Depo-Provera is a birth control shot that contains a synthetic hormone called progestin. It is one of the most effective forms of birth control available, but it has also been linked to a number of health risks, including cancer.
In 2020, a group of women filed a class-action lawsuit against Pfizer, the manufacturer of Depo-Provera, alleging that the drug caused them to develop breast cancer. The lawsuit is still ongoing, but it has raised concerns about the safety of Depo-Provera and whether women are being adequately warned about the risks.
What is the evidence linking Depo-Provera to cancer?
There is some evidence that Depo-Provera may increase the risk of breast cancer, especially in young women. A study published in the journal Cancer Epidemiology, Biomarkers & Prevention found that women who used Depo-Provera for more than a year had a 2.2-fold increased risk of developing breast cancer.
Another study, published in the journal JAMA Internal Medicine, found that women who used Depo-Provera for more than five years had a 3.5-fold increased risk of developing breast cancer.
However, it is important to note that these studies are observational, which means they cannot prove that Depo-Provera causes breast cancer. It is possible that there is another factor, such as genetics or lifestyle, that is causing the increased risk of cancer in women who use Depo-Provera.
What should women who have used Depo-Provera do?
If you have used Depo-Provera, you should talk to your doctor about the risks and benefits of the drug. If you are concerned about your risk of cancer, you may want to consider switching to another form of birth control.
Women who have used Depo-Provera should also be aware of the signs and symptoms of breast cancer. These include a lump in the breast, changes in breast size or shape, and discharge from the nipple. If you experience any of these symptoms, you should see your doctor right away.
Depo-Provera is an effective form of birth control, but it is important to be aware of the risks, including the potential risk of cancer. If you are concerned about your risk of cancer, you should talk to your doctor about other birth control options.
- Q: Can I sue Pfizer if I developed cancer after using Depo-Provera?
A: Yes, you may be able to sue Pfizer if you developed cancer after using Depo-Provera. However, you will need to prove that the drug caused your cancer. This can be difficult to do, but there are experienced attorneys who can help you.
- Q: How much money can I get if I win a Depo-Provera cancer lawsuit?
A: The amount of money you can get if you win a Depo-Provera cancer lawsuit will depend on a number of factors, including the severity of your injuries and the cost of your medical treatment. However, some people have received millions of dollars in compensation from Pfizer.
- Q: What are the deadlines for filing a Depo-Provera cancer lawsuit?
A: The deadlines for filing a Depo-Provera cancer lawsuit vary from state to state.
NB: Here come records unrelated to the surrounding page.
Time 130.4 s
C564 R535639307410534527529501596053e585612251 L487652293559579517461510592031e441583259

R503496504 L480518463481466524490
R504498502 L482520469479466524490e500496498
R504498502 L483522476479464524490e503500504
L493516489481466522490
However, most states have a statute of limitations that requires you to file your lawsuit within a certain period of time after you discover your injuries.
- Q: Can I file a Depo-Provera cancer lawsuit if I live outside the United States?
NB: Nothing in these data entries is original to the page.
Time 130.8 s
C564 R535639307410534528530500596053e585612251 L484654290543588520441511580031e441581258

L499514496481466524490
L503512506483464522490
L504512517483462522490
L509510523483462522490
A: Yes, you may be able to file a Depo-Provera cancer lawsuit if you live outside the United States. However, you will need to find an attorney who is licensed to practice law in the United States.
- Q: What are the chances of winning a Depo-Provera cancer lawsuit?
A: The chances of winning a Depo-Provera cancer lawsuit vary from case to case. However, there have been a number of successful lawsuits against Pfizer.
- Q: How long does it take to settle a Depo-Provera cancer lawsuit?
A: The length of time it takes to settle a Depo-Provera cancer lawsuit can vary widely. However, most cases settle within a few years of being filed.
If you have any questions about Depo-Provera cancer lawsuits, you should contact an experienced attorney.